Quantum mechanics is currently the best and most accurate theory used by physicists to describe the world around us. Its characteristic feature, however, is the abstract mathematical language of quantum mechanics, notoriously leading to serious interpretational problems. The view of reality proposed by this theory is still a subject of scientific dispute that, over time, is only becoming hotter and more interesting. New research motivation and intriguing questions are brought forth by a fresh perspective resulting from the standpoint of quantum information and the enormous progress of experimental techniques. These allow verification of the conclusions drawn from subtle thought experiments directly related to the problem of interpretation. Moreover, researchers are now making enormous progress in the field of quantum communication and quantum computer technology, which significantly draws on non-classical resources offered by quantum mechanics.

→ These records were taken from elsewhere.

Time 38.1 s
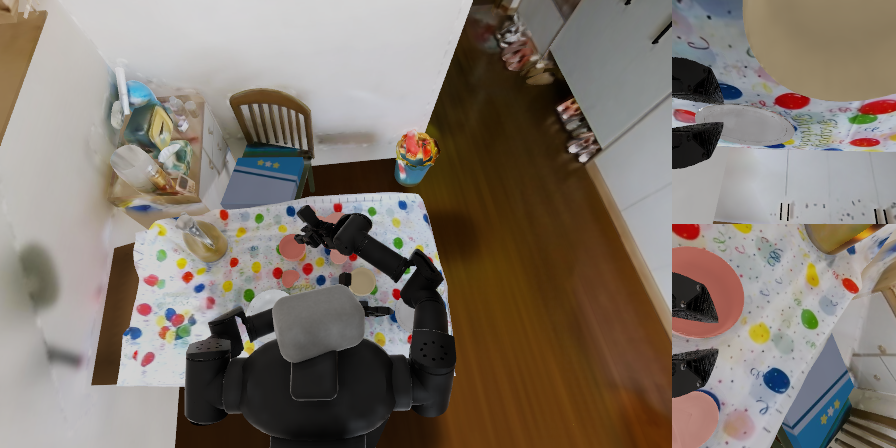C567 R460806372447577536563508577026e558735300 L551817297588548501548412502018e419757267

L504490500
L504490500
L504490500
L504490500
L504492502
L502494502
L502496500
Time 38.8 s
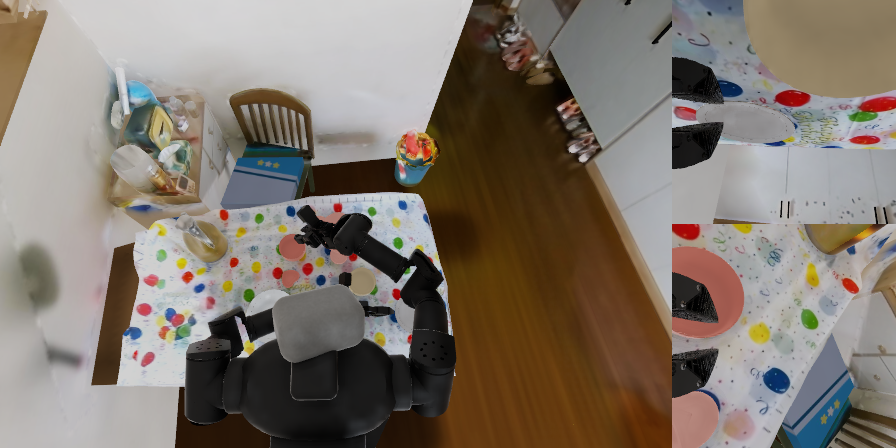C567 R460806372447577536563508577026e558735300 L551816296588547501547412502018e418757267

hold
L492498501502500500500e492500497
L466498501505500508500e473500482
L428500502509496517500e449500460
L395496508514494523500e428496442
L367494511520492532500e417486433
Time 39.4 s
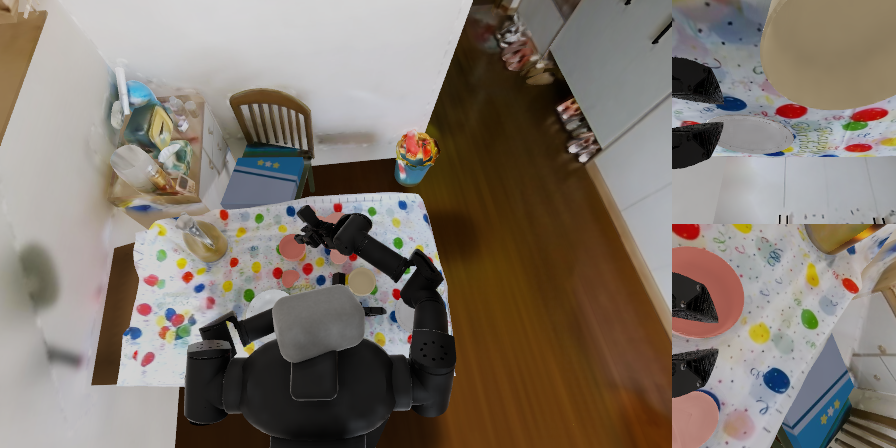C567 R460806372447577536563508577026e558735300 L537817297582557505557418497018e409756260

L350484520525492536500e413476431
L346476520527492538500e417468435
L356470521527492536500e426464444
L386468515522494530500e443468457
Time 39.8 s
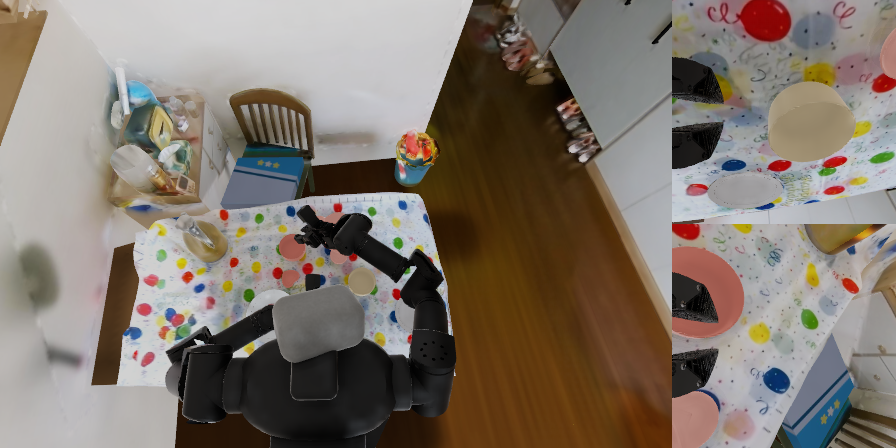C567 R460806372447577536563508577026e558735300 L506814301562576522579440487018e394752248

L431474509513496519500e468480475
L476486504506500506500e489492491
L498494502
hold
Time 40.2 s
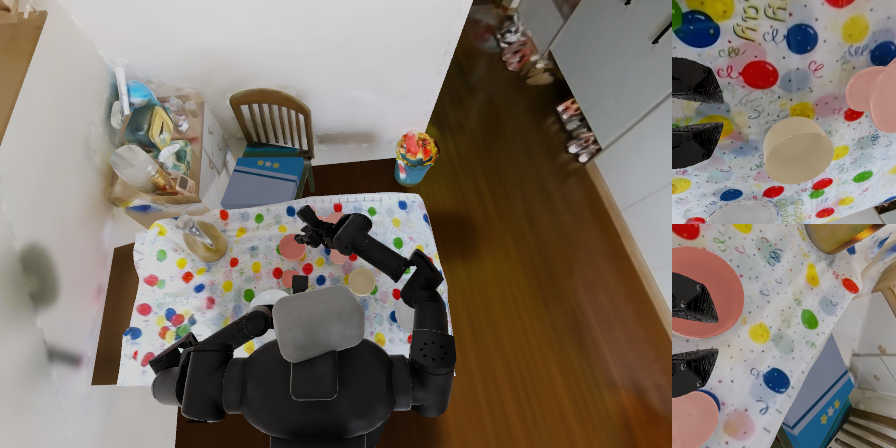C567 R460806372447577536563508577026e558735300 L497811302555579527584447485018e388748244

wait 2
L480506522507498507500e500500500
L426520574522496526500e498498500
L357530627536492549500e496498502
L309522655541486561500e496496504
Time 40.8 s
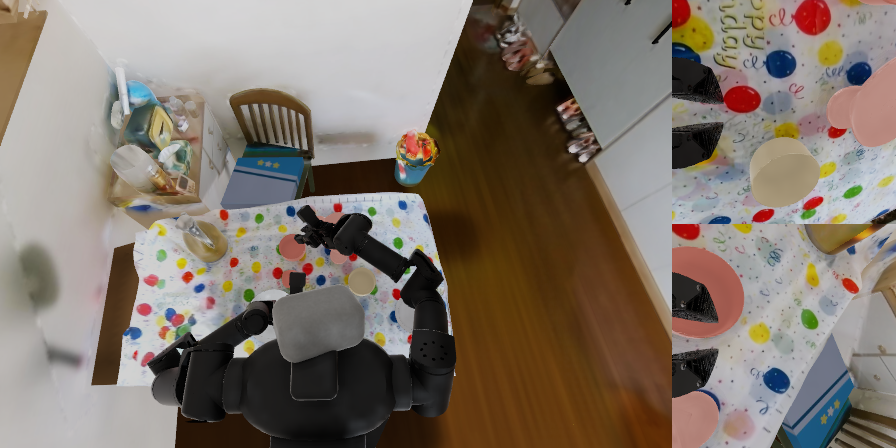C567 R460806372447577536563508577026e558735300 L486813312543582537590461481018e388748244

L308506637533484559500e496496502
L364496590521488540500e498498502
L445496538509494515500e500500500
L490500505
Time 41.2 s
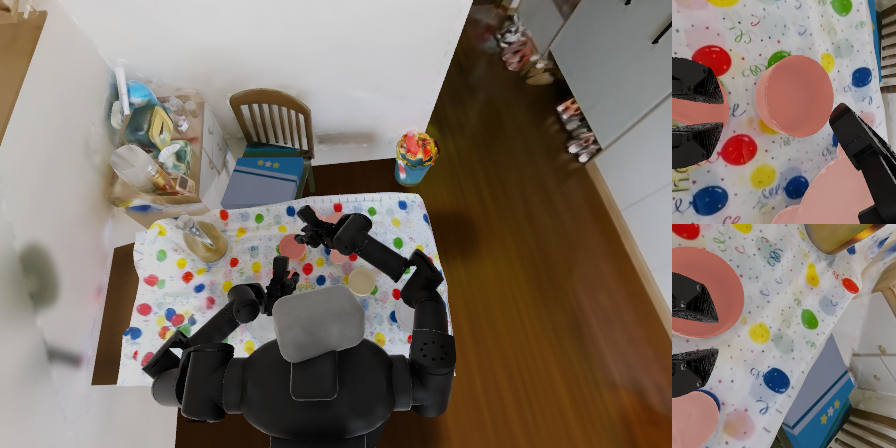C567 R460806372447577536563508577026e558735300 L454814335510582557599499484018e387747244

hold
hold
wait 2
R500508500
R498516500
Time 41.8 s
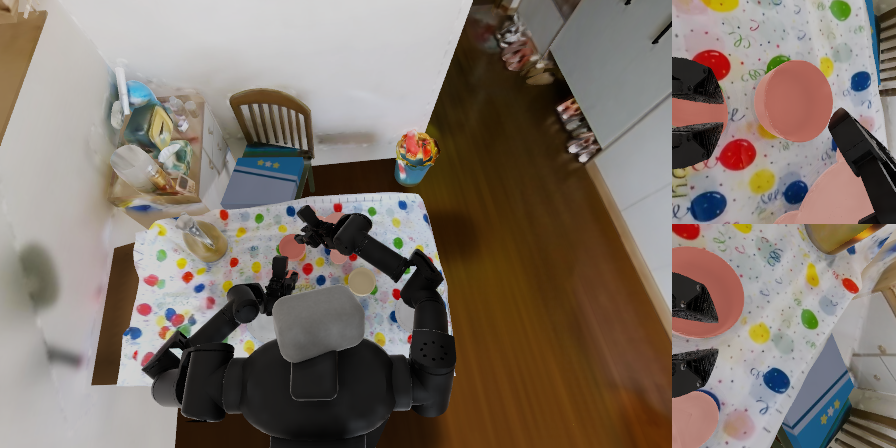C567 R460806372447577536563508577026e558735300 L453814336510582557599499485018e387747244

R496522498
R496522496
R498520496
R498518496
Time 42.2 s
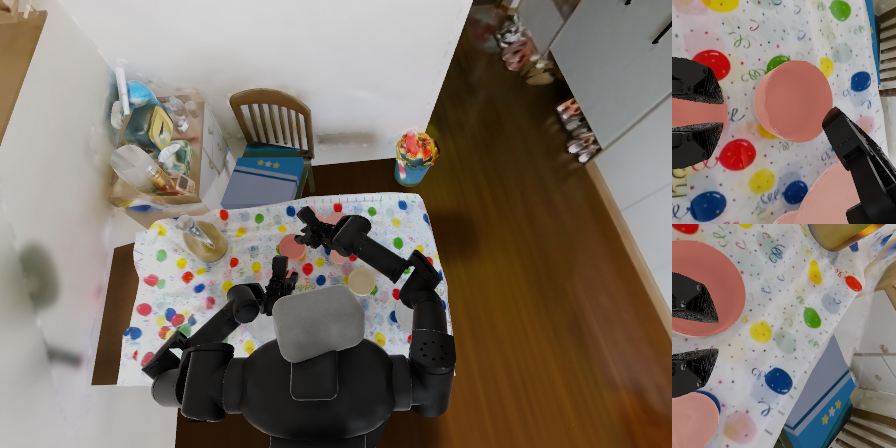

Pawel Blasiak from the Institute of Nuclear Physics of the Polish Academy of Sciences in Krakow and Marcin Markiewicz from the University of Gdansk focus on analyzing widely accepted paradigms and theoretical concepts regarding the basics and interpretation of quantum mechanics. The researchers are trying to determine to what extent the intuitions used to describe quantum mechanical processes are justified in a realistic view of the world. For this purpose, they try to clarify specific theoretical ideas, often functioning in the form of vague intuitions, using the language of mathematics. This approach often results in the appearance of inspiring paradoxes. Of course, the more basic the concept to which a given paradox relates, the better, because it opens up new doors to deeper understanding a given problem.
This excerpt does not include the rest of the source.